Government Candidly Reveals Reasons for Low National Sugarcane Productivity

| Source: VIVA Translated from Indonesian | Agriculture
Government Candidly Reveals Reasons for Low National Sugarcane Productivity
Image: VIVA

The government has implemented various strategic steps towards achieving self-sufficiency in consumption sugar by 2028. For 2026, the Ministry of Agriculture has set a target of 3 million tons of consumption sugar.

Director of Plantation Product Downstreaming at the Ministry of Agriculture, Kuntoro Boga Andri, explained that Holding Pangan ID Food, together with PT Sinergi Gula Nusantara (SGN), has also consolidated the national sugar industry by integrating 36 sugar mills from Sumatra to Sulawesi.

“In order to achieve that target, the government is relying on land expansion and productivity improvements,” Kuntoro stated in his remarks on Saturday, 18 April 2026.

“The plantation downstream programme, which includes targets for sugarcane rejuvenation (ratoon dismantling) and opening new land areas of 200,000 hectares in 2025 and 2026, is being continuously promoted, although its realisation still faces challenges in the field,” he said.
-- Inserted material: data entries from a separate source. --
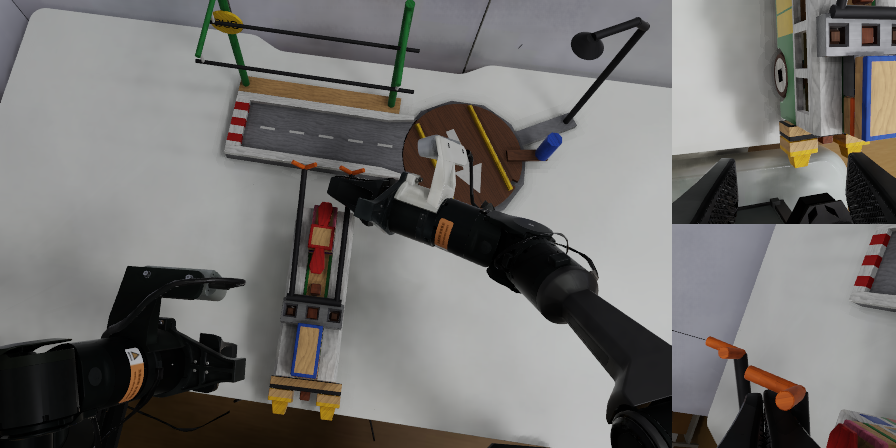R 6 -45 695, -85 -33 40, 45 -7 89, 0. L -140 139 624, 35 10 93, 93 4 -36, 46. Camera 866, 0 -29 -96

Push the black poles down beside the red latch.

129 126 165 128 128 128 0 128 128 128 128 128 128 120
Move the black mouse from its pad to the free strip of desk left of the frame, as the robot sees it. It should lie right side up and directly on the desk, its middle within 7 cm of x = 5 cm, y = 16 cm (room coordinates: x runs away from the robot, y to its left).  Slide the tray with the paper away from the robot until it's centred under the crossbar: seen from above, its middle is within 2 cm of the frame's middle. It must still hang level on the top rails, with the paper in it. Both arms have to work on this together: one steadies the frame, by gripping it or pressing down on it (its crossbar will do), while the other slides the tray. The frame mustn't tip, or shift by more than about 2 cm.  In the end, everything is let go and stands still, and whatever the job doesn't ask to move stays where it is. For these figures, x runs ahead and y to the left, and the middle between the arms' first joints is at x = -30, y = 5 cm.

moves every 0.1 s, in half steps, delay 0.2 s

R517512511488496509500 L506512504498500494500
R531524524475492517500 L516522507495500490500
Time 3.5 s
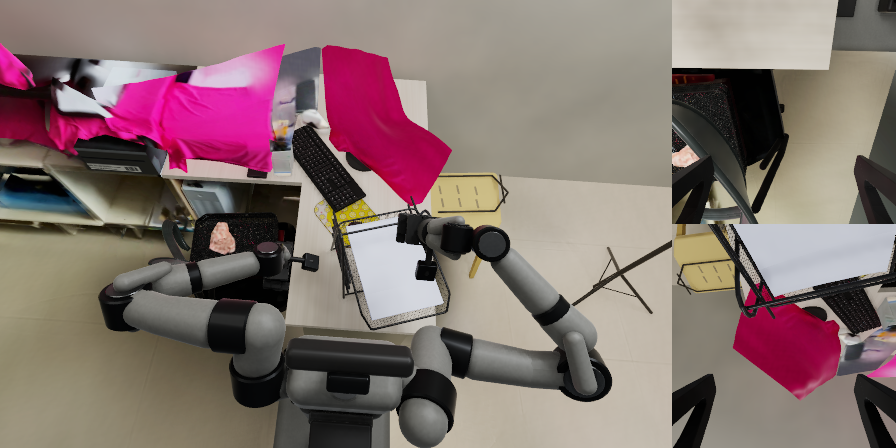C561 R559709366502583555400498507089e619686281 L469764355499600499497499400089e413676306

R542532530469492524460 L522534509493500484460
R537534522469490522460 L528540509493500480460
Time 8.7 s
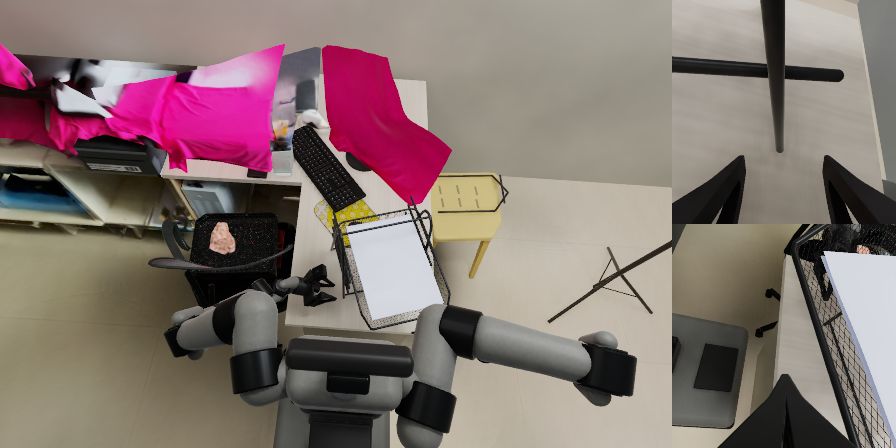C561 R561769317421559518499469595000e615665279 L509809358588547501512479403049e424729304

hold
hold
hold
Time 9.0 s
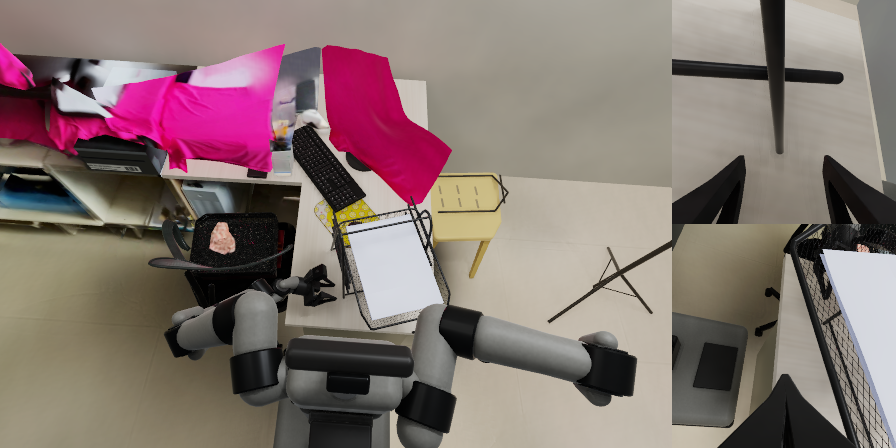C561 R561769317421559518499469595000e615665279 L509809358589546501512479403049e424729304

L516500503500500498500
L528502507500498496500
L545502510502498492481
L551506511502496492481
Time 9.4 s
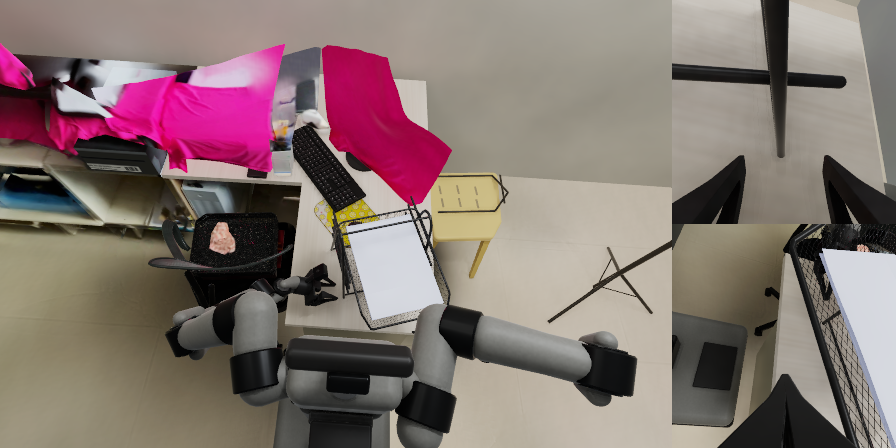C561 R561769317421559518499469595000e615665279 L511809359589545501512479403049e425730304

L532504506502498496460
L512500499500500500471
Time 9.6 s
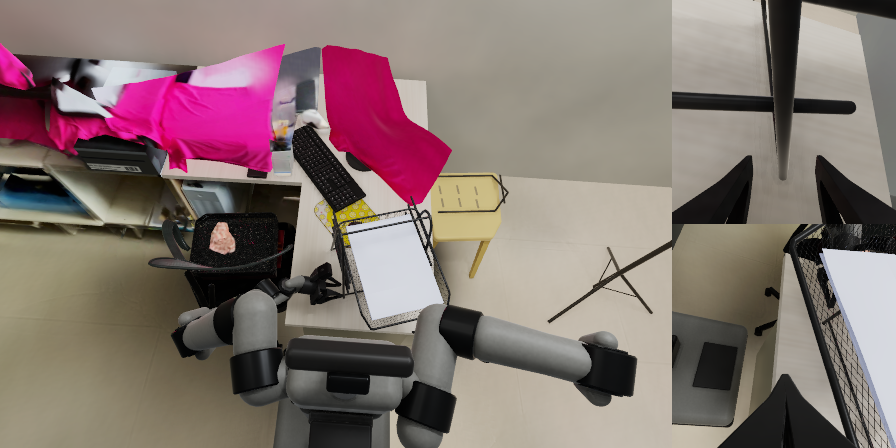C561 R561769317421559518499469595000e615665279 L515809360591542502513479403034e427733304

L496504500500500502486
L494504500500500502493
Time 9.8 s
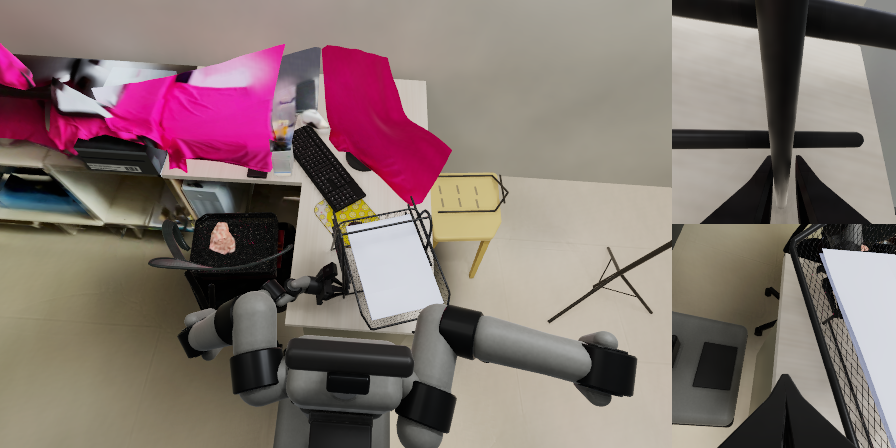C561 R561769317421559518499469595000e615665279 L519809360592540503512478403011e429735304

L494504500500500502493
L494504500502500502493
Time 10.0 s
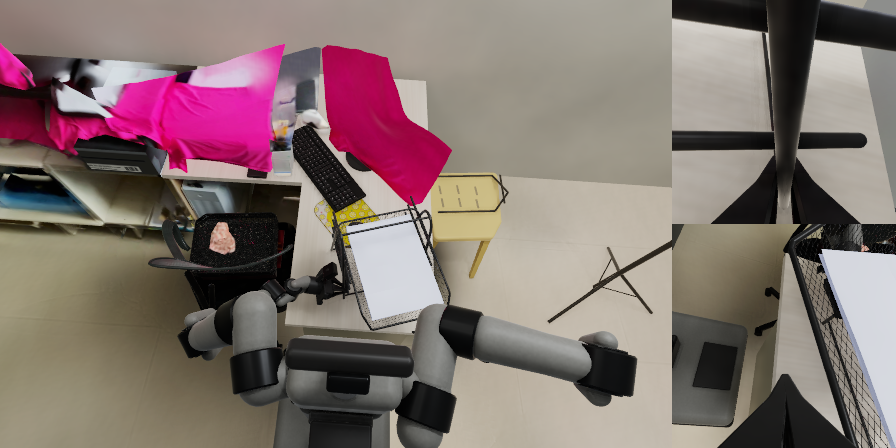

This policy is reinforced by Presidential Regulation No. 40/2023 on Accelerating National Sugar Self-Sufficiency and Bioethanol Provision, as well as the release of high-yielding superior sugarcane varieties.

“From the trade aspect, setting a reference price of Rp 14,500 per kg at the producer level and Rp 17,500 per kg at the consumer level is expected to maintain a balance between incentives for farmers and affordability for the public,” Kuntoro stated.

However, behind this optimism, structural challenges still loom. National sugarcane productivity is relatively low, with an average sugar production of around 4.74 tons per hectare, far below historical achievements.

The causes are varied, ranging from ageing sugarcane plantations, limited superior seeds, suboptimal cultivation practices, to limitations in irrigation infrastructure and access to financing.

“On the downstream side, many sugar mills are old with low rendements, so even though mill revitalisation is being intensified through state capital injections, performance improvements are not yet maximal without quality sugarcane supplies,” he said.

Previously, ID Food’s President Director, Ghimoyo, openly revealed that the quality of sugar produced by the state-owned food company is currently not optimal. “This is caused by the condition of the old sugar mills owned by the SOE,” Ghimoyo said.

Separately, Lecturer in the Development Economics Programme at FBE UAJY and Secretary of ISEI Yogyakarta Branch, Yuvensius Sri Susilo, explained that ID Food’s sugar quality is not as good as that produced by private sugar mills.